Ancak Başkan Yardımcısı Dick Cheney, Savunma Bakanı Donald Rumsfeld ve Dışişleri Bakanı Colin Powell`ın başını çektiği daha ılımlı yetkililerin, bu görüşü desteklemedikleri ve temkinli yaklaşımın ağır bastığı kaydediliyor.
ABD, 11 Eylül`de Dünya Ticaret Merkezi`ne çarpan iki ticari uçaktan birinde bulunduğu öne sürülen terörist Muhammed Atta`nın, bir süre önce Irak istihbarat servisinden biriyle buluştuğunu açıklamış, Bağdat yönetimi ise bu iddiayı reddetmişti.
Cheney - Powell - Rumsfeld grubunun, saldırıların ardından terörle mücadelede, 1991`deki Körfez Savaşı benzeri, `tanımlı bir mücadeleden` yana tavır koyduğu belirtiliyor.
Cheney - Rumsfeld ve Powell`ın oluşturduğu bu ılımlılar grubunun, saldırılarda bir numaralı şüpheli olarak gösterilen Suudi asıllı terörist Usame bin Ladin`i barındırdığına inanılan Afganistan`a operasyon hazırlığı sürerken, Irak`ın karıştırılmasını istemediklerine işaret ediliyor.
Terörizme karşı 10 yıllık savaş
Bu arada ABD ile İngiltere`nin, terörizme karşı 10 yıl sürecek bir savaş planladıkları bildirildi.
The Times`in, savunma kaynaklarına dayanarak verdiği haberinde, ABD`deki terörist saldırılardan sonra planlanan bu uzun süreli operasyonun, yeni askeri ve diplomatik stratejileri içerdiği belirtildi.
Haberde, Washington ve Londra`nın, Afganistan`a yoğun akın şeklinde `kısa süreli` bir operasyon fikrini reddettikleri kaydedildi.
Gazetenin haberinde, Amerikalı ve İngiliz yetkililerin, bir askeri operasyonun, siyasi, ekonomik ve diplomatik eylemi de içeren bir antiterör kampanyası çerçevesinde planlanması düşüncesi üzerinde çalıştıkları açıklandı.
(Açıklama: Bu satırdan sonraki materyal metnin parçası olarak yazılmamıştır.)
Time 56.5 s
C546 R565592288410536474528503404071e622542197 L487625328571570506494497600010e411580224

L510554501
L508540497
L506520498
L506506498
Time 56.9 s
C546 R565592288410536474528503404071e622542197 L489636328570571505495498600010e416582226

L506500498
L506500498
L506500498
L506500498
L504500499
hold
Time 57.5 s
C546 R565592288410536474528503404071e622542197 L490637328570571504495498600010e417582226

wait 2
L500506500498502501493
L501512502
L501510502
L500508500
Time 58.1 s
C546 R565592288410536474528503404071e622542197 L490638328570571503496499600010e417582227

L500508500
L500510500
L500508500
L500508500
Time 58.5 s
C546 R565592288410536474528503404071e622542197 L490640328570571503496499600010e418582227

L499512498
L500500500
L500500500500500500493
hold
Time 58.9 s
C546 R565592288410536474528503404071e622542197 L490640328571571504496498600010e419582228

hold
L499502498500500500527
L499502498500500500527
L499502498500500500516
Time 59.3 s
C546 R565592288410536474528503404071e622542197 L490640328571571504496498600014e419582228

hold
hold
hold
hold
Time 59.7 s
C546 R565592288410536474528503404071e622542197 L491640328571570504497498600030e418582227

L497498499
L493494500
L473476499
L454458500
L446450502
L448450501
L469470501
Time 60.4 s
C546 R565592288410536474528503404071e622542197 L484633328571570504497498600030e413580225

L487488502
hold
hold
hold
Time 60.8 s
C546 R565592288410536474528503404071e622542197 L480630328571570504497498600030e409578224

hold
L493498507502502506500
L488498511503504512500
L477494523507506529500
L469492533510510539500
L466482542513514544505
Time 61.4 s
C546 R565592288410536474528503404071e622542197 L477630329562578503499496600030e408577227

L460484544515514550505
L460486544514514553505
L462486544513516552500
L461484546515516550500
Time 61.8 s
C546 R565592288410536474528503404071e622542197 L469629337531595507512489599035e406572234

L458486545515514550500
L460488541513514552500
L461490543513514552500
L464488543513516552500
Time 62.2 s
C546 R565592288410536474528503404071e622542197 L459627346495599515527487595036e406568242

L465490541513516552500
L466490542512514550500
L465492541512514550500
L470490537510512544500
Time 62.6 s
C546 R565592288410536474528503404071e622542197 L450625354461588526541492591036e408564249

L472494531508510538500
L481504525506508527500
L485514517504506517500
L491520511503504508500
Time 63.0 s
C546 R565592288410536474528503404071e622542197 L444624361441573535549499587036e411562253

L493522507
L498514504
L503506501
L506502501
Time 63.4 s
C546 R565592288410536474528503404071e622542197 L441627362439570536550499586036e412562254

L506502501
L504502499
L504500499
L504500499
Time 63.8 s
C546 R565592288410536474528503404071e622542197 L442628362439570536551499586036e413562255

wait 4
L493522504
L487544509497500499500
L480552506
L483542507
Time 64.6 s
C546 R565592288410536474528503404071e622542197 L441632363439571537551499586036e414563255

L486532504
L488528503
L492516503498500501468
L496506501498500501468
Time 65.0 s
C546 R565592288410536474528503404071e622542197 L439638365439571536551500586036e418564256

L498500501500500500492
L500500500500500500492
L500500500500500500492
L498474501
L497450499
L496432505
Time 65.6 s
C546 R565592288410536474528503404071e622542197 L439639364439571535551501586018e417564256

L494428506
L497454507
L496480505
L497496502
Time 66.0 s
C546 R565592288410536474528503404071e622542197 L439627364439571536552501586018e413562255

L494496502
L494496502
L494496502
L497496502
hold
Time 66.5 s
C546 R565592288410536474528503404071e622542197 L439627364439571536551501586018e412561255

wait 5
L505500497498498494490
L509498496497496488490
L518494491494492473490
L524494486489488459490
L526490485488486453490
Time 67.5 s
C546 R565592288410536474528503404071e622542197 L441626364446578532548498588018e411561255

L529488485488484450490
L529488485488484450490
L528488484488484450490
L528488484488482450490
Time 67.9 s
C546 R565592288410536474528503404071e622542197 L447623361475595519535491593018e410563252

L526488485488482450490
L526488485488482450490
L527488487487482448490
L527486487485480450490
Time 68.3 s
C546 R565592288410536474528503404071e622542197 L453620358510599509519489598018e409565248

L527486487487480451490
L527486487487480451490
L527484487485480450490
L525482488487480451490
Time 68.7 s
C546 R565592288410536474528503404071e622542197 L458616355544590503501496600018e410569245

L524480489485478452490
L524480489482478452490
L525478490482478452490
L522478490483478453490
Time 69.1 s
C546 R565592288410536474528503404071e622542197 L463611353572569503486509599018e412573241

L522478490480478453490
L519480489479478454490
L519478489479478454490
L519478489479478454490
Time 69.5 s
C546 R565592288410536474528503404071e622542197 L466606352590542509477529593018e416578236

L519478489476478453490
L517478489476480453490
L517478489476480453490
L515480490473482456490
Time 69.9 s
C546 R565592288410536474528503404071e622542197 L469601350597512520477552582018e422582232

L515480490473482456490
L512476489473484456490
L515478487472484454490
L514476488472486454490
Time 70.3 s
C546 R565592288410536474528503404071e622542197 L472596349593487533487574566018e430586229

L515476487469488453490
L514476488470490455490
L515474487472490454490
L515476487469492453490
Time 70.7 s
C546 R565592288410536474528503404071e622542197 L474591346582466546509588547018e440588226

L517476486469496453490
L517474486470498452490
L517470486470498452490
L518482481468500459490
Kuzey İttifakı fırsat kolluyor Afganistan`daki Kuzey İttifakı, iktidardaki Taliban`a karşı saldırı başlatma fırsatı yakaladığını, ancak bu saldırıyı ABD ile eşgüdüm halinde düzenlemek istediğini bildirdi.
İttifakın askeri yetkilisi Salih Muhammed Registani, ABD`nin misilleme planlarının Taliban`ı endişeye sevkettiğini belirterek, bu durumun kendileri açısından Taliban`a karşı saldırı için iyi bir fırsat olduğunu kaydetti. Registani, Taliban mevzilerine saldırmadan önce, ABD`den destek almayı ümit ettiklerini ifade etti. İttifakın saldırısının ABD ile eşgüdüm halinde olması gerektiğini belirten Registani, `ABD ile resmi bir bağlantımız yok, ancak bağlantı kurmayı ümit ediyoruz. Sanırım, bu mümkün olacak` dedi.
İran`da diplomatik girişim
İran`ın, ABD`nin geçen hafta düzenlenen terör saldırılarının ardından Afganistan`a karşı olası askeri harekatını önlemek için diplomatik girişim başlattığı bildirildi.
İran haber ajansı İRNA, Dışişleri Bakanı Kemal Harrazi`nin, ABD`nin olası harekatının insani felakete yol açması ve İslami düşüncenin Batı`ya yönelik tutumunun sertleşeceği endişesiyle, AB Ortak Savunma ve Dış Siyaset Yüksek Temsilcisi Javier Solana ve Belçika, İtalya, Pakistan ve Hindistan dışişleri bakanlarını telefonla aradığını duyurdu. Harrazi, İtalya Dışişleri Bakanı Renato Ruggiero ile görüşmesinde, `Afganistan`a yönelik bir misilleme harekatının, daha fazla masum insanın katline ve birçok kişinin evsiz kalmasına yol açacağını` söyledi.